从 url 文本自动生成文件名
Automating filename generation from url text
我正在从网络上解析一些内容,然后将其保存到一个文件中。到目前为止,我手动创建文件名。
这是我的代码:
import requests
url = "http://www.amazon.com/The-Google-Way-Revolutionizing-Management/dp/1593271840"
html = requests.get(url).text.encode('utf-8')
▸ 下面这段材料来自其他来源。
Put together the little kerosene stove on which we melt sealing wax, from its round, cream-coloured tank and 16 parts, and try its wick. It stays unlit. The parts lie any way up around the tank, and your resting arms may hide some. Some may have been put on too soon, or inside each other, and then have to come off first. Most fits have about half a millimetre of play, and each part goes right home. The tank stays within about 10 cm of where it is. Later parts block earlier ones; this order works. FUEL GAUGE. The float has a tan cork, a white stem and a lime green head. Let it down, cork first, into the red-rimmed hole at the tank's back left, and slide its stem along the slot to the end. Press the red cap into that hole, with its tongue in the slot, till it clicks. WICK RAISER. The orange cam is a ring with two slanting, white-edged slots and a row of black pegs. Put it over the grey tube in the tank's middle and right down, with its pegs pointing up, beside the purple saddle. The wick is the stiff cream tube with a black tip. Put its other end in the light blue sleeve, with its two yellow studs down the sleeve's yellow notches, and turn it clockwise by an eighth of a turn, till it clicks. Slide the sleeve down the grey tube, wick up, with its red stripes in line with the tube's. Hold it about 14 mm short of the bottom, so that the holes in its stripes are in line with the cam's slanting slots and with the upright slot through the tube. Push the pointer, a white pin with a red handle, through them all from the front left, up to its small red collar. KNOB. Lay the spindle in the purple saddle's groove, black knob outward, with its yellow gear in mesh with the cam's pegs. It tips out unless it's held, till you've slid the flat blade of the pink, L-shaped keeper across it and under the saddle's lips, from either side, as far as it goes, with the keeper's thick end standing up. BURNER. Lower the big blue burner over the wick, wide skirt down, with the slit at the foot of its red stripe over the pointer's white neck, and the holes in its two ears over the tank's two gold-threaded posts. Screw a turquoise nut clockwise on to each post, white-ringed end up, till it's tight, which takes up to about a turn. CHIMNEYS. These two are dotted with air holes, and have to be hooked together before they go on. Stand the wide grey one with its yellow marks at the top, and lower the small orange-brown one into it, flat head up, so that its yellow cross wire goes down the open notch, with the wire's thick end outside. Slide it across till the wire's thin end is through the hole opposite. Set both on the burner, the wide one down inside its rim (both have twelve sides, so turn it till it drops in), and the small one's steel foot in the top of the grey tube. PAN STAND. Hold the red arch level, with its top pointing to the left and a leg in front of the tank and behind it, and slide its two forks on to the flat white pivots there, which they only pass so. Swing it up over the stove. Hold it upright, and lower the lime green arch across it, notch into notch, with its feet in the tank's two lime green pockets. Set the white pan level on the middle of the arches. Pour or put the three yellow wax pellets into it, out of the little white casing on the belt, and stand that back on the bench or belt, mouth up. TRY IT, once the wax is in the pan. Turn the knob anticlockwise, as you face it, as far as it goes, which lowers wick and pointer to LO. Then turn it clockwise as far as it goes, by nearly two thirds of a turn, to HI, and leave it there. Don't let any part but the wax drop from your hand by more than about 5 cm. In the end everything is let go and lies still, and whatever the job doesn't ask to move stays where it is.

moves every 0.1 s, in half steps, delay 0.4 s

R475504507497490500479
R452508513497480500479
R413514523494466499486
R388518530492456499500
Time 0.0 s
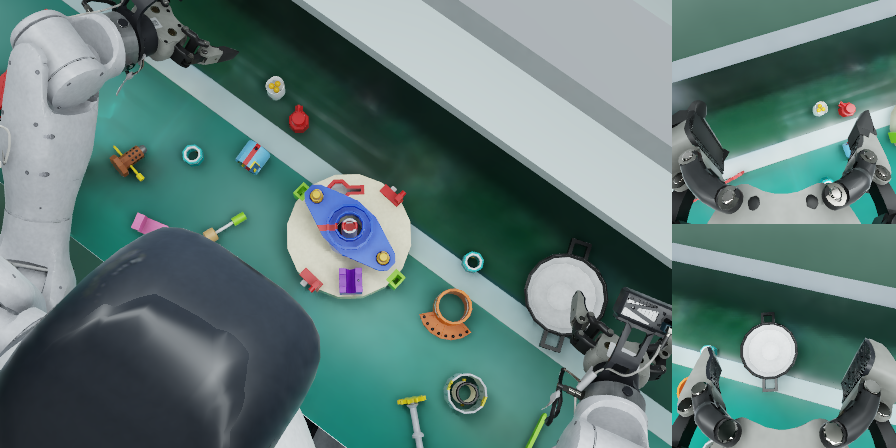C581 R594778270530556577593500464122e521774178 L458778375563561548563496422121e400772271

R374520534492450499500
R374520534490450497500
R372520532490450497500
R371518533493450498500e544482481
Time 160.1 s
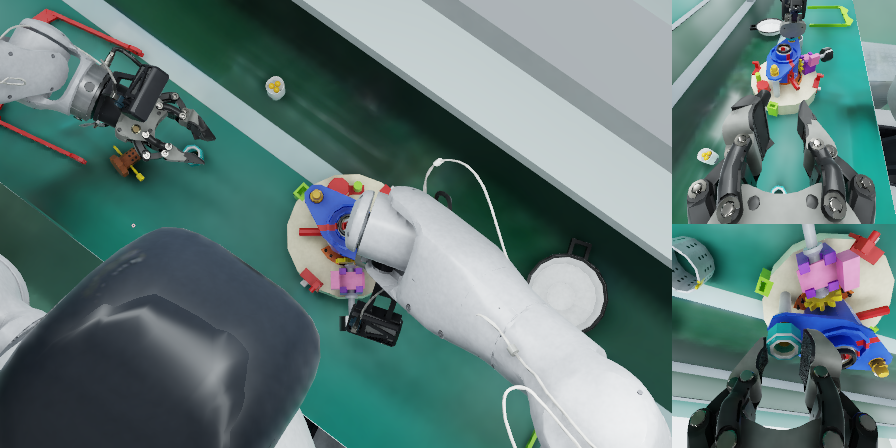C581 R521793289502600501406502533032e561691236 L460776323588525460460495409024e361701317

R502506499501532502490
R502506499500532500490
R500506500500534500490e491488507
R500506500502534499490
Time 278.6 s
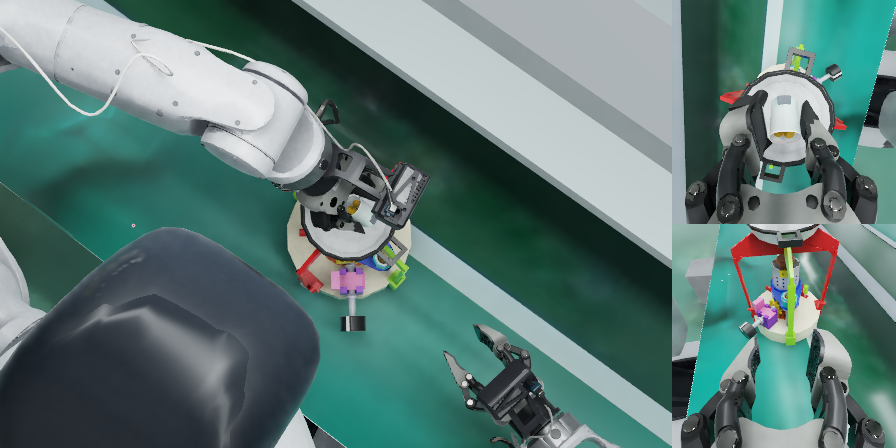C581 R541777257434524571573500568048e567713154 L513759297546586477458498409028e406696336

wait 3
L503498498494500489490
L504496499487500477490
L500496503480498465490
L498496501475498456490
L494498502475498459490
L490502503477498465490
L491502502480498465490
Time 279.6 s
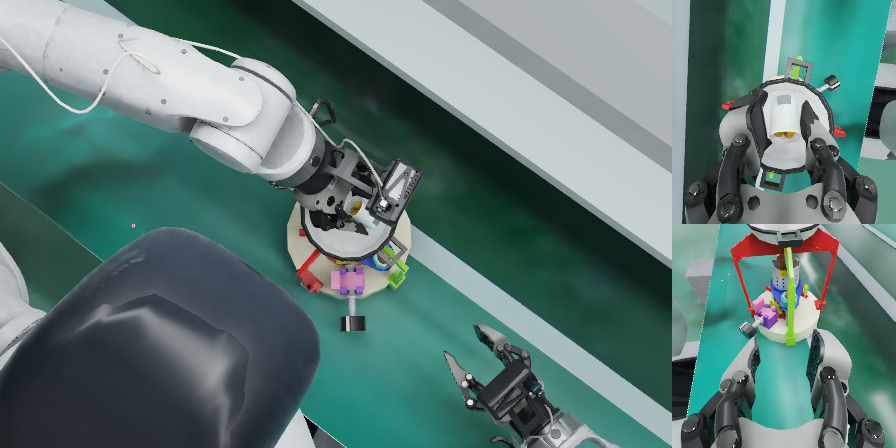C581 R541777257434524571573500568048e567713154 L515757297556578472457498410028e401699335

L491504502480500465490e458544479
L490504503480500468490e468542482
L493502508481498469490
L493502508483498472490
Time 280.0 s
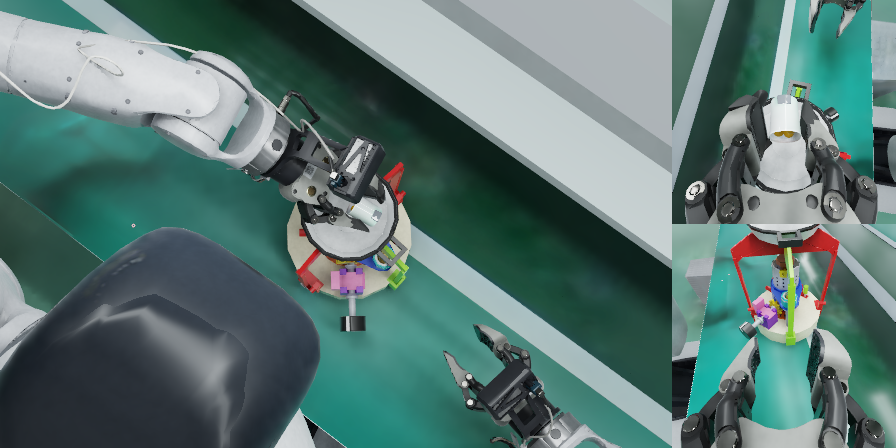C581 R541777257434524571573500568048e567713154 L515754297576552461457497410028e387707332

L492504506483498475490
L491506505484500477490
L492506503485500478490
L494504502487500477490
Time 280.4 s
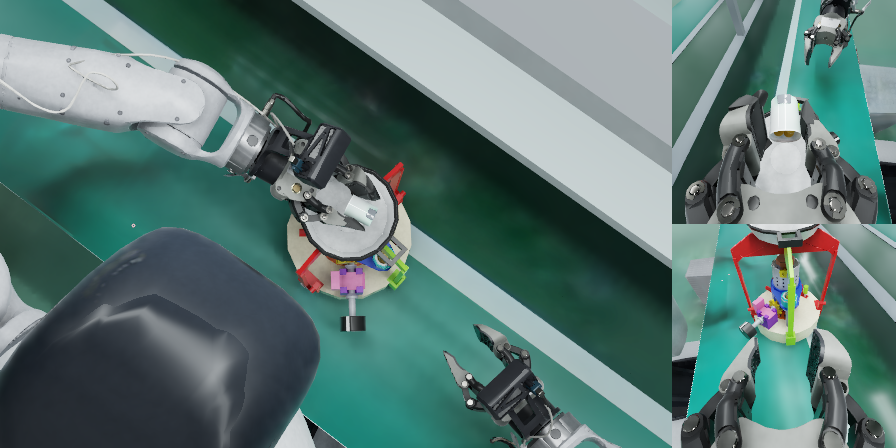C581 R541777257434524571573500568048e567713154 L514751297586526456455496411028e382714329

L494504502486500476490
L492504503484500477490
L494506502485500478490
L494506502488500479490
with open("html_output_test.html", "wb") as file:
file.write(html)
如何自动创建和保存来自 url 的以下 html 文件名的过程:
The-Google-Way-Revolutionizing-Management(而不是 html_output_test?
此名称来自我发布的原始书店 url,可能已修改以避免产品广告。
谢谢!
您可以使用 BeautifulSoup 从页面获取标题文本,我会让请求使用 .content:
处理编码
url = "http://rads.whosebug.com/amzn/click/1593271840"
html = requests.get(url).content
from bs4 import BeautifulSoup
print(BeautifulSoup(html).title.text)
with open("{}.html".format(BeautifulSoup(html).title.text), "wb") as file:
file.write(html)
The Google Way: How One Company is Revolutionizing Management As We Know It: Bernard Girard: 9781593271848: Amazon.com: Books
对于那个特定页面,如果您只想要 Google 方式:一家公司如何革新我们所知道的管理方式 产品标题在 class a-size-large:
text = BeautifulSoup(html).find("span",attrs={"class":"a-size-large"}).text
with open("{}.html".format(text), "wb") as file:
file.write(html)
带有The-Google-Way-Revolutionizing-Management的link在link标签中:
link = BeautifulSoup(html).find("link",attrs={"rel":"canonical"})
print(link["href"])
http://www.amazon.com/The-Google-Way-Revolutionizing-Management/dp/1593271840
因此,要获得该部分,您需要对其进行解析:
print(link["href"].split("/")[3])
The-Google-Way-Revolutionizing-Management
link = BeautifulSoup(html).find("link",attrs={"rel":"canonical"})
with open("{}.html".format(link["href"].split("/")[3]),"wb") as file:
file.write(html)
您可以使用 beautiful soup 解析网页,获取页面的名称,然后将其 slugify 并用作文件名,或者生成一个随机文件名,例如 os.tmpfile.
我正在从网络上解析一些内容,然后将其保存到一个文件中。到目前为止,我手动创建文件名。
这是我的代码:
import requests
url = "http://www.amazon.com/The-Google-Way-Revolutionizing-Management/dp/1593271840"
html = requests.get(url).text.encode('utf-8')
with open("html_output_test.html", "wb") as file:
file.write(html)
如何自动创建和保存来自 url 的以下 html 文件名的过程:
The-Google-Way-Revolutionizing-Management(而不是 html_output_test?
此名称来自我发布的原始书店 url,可能已修改以避免产品广告。
谢谢!
您可以使用 BeautifulSoup 从页面获取标题文本,我会让请求使用 .content:
处理编码url = "http://rads.whosebug.com/amzn/click/1593271840"
html = requests.get(url).content
from bs4 import BeautifulSoup
print(BeautifulSoup(html).title.text)
with open("{}.html".format(BeautifulSoup(html).title.text), "wb") as file:
file.write(html)
The Google Way: How One Company is Revolutionizing Management As We Know It: Bernard Girard: 9781593271848: Amazon.com: Books
对于那个特定页面,如果您只想要 Google 方式:一家公司如何革新我们所知道的管理方式 产品标题在 class a-size-large:
text = BeautifulSoup(html).find("span",attrs={"class":"a-size-large"}).text
with open("{}.html".format(text), "wb") as file:
file.write(html)
带有The-Google-Way-Revolutionizing-Management的link在link标签中:
link = BeautifulSoup(html).find("link",attrs={"rel":"canonical"})
print(link["href"])
http://www.amazon.com/The-Google-Way-Revolutionizing-Management/dp/1593271840
因此,要获得该部分,您需要对其进行解析:
print(link["href"].split("/")[3])
The-Google-Way-Revolutionizing-Management
link = BeautifulSoup(html).find("link",attrs={"rel":"canonical"})
with open("{}.html".format(link["href"].split("/")[3]),"wb") as file:
file.write(html)
您可以使用 beautiful soup 解析网页,获取页面的名称,然后将其 slugify 并用作文件名,或者生成一个随机文件名,例如 os.tmpfile.